A discussão a respeito dos planos de saúde exclui de sua pauta
mecanismos essenciais para se chegar a uma situação mais equânime que contemple vantagens legítimas para todos os lados. Destes o principal, nunca perdendo de visto o seu objetivo maior, é a essência comercial que rege os planos de saúde.
O objetivo maior é função do que necessitam aqueles que recorrem aos
planos, ou seja, os pacientes (e não os consumidores que compram os planos); e é prioritariamente em função desse objetivo que as soluções devem ser encontradas. As pessoas procuram, essencialmente a cobertura dos grandes riscos, dos riscos que poderiam colocar em perigo as finanças familiares. O lucro de qualquer empresa que lide com a saúde deve depender e respeitar esse objetivo. A não ser que a assistência médica não tenha mais valor humano, apenas financeiro.
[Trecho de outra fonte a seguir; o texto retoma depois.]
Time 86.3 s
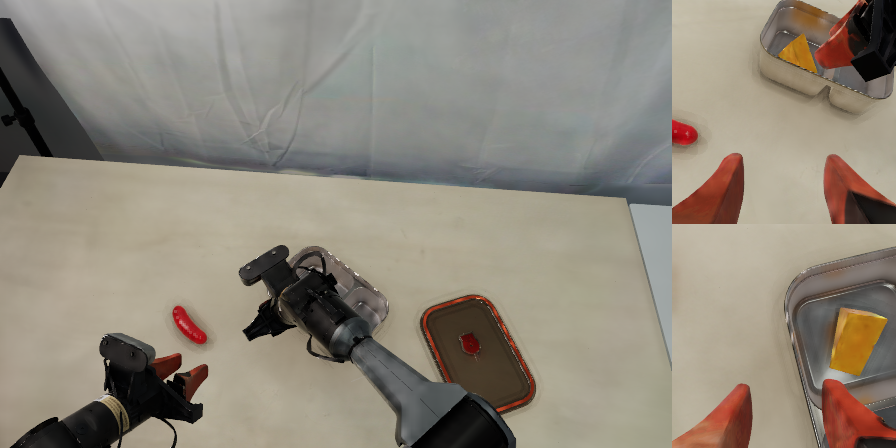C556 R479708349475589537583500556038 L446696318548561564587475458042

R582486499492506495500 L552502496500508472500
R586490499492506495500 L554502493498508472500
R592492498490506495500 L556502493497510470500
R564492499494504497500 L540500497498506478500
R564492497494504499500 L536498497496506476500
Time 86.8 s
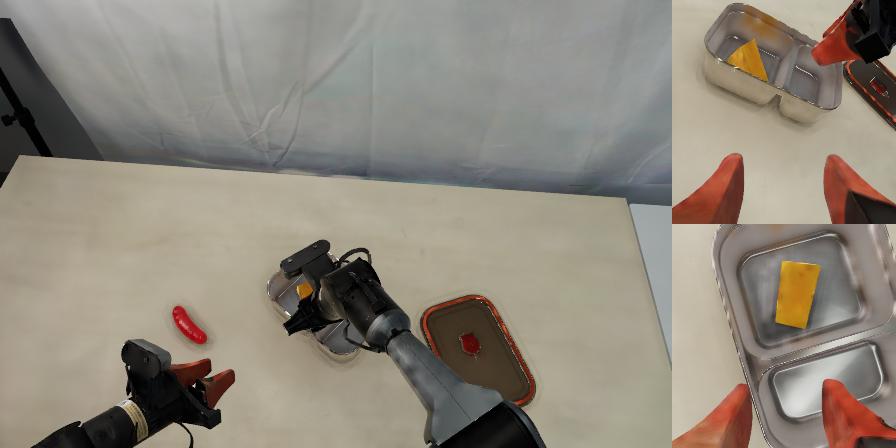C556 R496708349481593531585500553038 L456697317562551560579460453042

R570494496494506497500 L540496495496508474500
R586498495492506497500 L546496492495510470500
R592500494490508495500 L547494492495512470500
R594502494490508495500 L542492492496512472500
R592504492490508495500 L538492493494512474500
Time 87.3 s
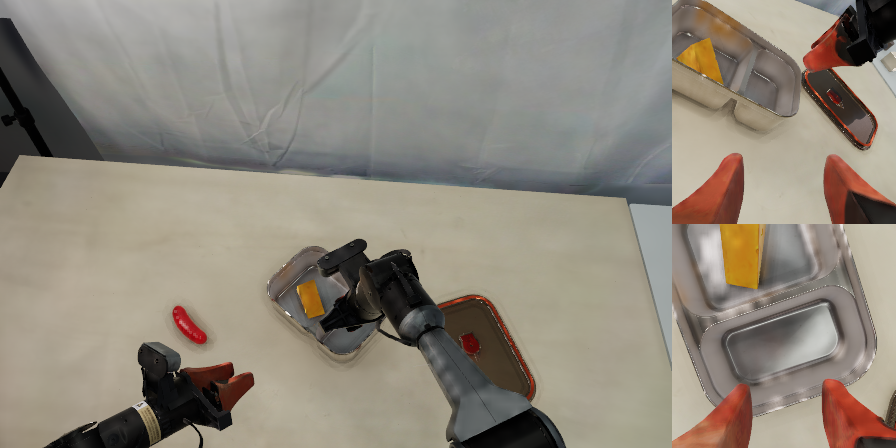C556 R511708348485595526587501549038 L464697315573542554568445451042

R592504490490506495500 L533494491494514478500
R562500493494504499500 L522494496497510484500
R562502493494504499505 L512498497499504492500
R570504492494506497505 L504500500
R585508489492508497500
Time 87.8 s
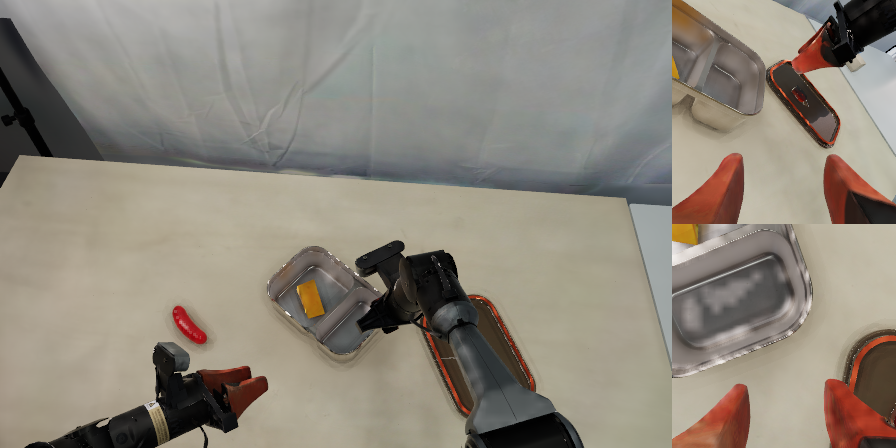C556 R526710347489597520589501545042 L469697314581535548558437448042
Mas há um ponto pouco falado em todas as discussões, que diz
respeito à essência comercial dos planos de saúde. Em uma relação de compra e venda estão envolvidas duas partes, a do comprador que deseja um bem ou serviço e a do vendedor que dispõe desse bem ou serviço. Nessa díada estão depositadas todas as nuanças da transação comercial. Um deseja, decide, paga e se beneficia e outro dispõe, oferece e recebe. E tudo fica resolvido no momento da transação, entre apenas duas partes.
A complexidade que envolve a situação comercial dos planos de saúde
está longe do quadro acima. Para começar temos dois momentos diferentes do tomador, o primeiro como consumidor ao aderir ao plano e o segundo como paciente, usuário dos serviços cujo direito adquiriu. A mesma pessoa em dois momentos de diferenças, e por que não dizer, antagonismos volitivos.
Além desta defasagem temporal temos a interposição de dois ou três
participantes: o primeiro, o médico, que é quem dá as ordens e toma as decisões do que deve e onde devem acontecer os procedimentos. O segundo, o plano da saúde (intermediário financeiro) que aceita ou cerceia e paga (parte ou todo) ou mesmo não paga. E o terceiro, freqüente, também intermediário, a empresa à qual pertence o tomador que tem um único ou um reduzido número de planos de saúde.
1 Diretor Presidente da Clínica São Vicente – Rio de Janeiro
Do lado do consumidor, procurando sempre o menor custo, está (quase sempre) a empresa do qual ele faz parte e o plano de saúde. Do lado do paciente, querendo o melhor tratamento costumam estar os médicos e hospitais e laboratórios diversos.
Vemos artigos, brasileiros e americanos, falando da satisfação dos
consumidores em relação aos seus planos. Estes artigos não costumam falar da insatisfação desses mesmos consumidores quando se tornam pacientes. A economia declarada e bem-vinda do consumidor é tantas vezes em função da economia oculta e malquista do paciente. Economia financeira na bonança às custas de economia de recursos médicos na necessidade. Os antagonismos estão presentes seja no espaço (entre os participantes do esquema), seja no tempo do tomador e do vendedor, justamente aqueles que estão distantes do ato médico.
O tomador (consumidor) não participa do ato médico pois ainda não é
paciente; o vendedor (o plano) nunca participa do ato médico, mas apenas o paga. Do ato médico participam o médico e o paciente, por vezes em consultório, por vezes em uma instituição. E o que acontece com freqüência é o fato do paciente se ver lesado com promessas (como também o plano se sentir lesado com abusos).
Existe um lado construtivo na apreensão do ato médico pelo lado dos
custos: é crescente a conscientização de profissionais e instituições da área da saúde de que o simples repasse de abusos e desperdícios não é mais possível financeira ou moralmente. Preços mais baixos às custas de maior eficiência é o lado positivo; interferência de terceiros tais como burocratas, administradores e financistas no ato médico é o lado negativo. E um fato negativo maior é a tentativa da transferência do interesse prioritário do médico das necessidades dos pacientes para os ganhos ou perdas financeiras pessoais, preocupado com punições ou recompensas em função de suas ações.
Uma medida que viria trazer um pouco mais de harmonia entre as
partes seria passar para cada um dos participantes mercantis (comprador e vendedor), parte das responsabilidades de seus atos finais como participantes do ato médico, pois assim o comprador (consumidor) se obrigaria a participar em parte do pagamento através de uma franquia nas quantias devidas e o vendedor (plano de saúde) se responsabilizaria juridicamente pelos eventos que ocorressem através dos médicos, hospitais e laboratórios que fizessem parte de sua lista. Haveria mais cuidado do paciente em não gastar o que não necessita e do plano em não indicar profissionais ou instituições que pudessem lhe acarretar danos financeiros através de ações de pacientes mal atendidos.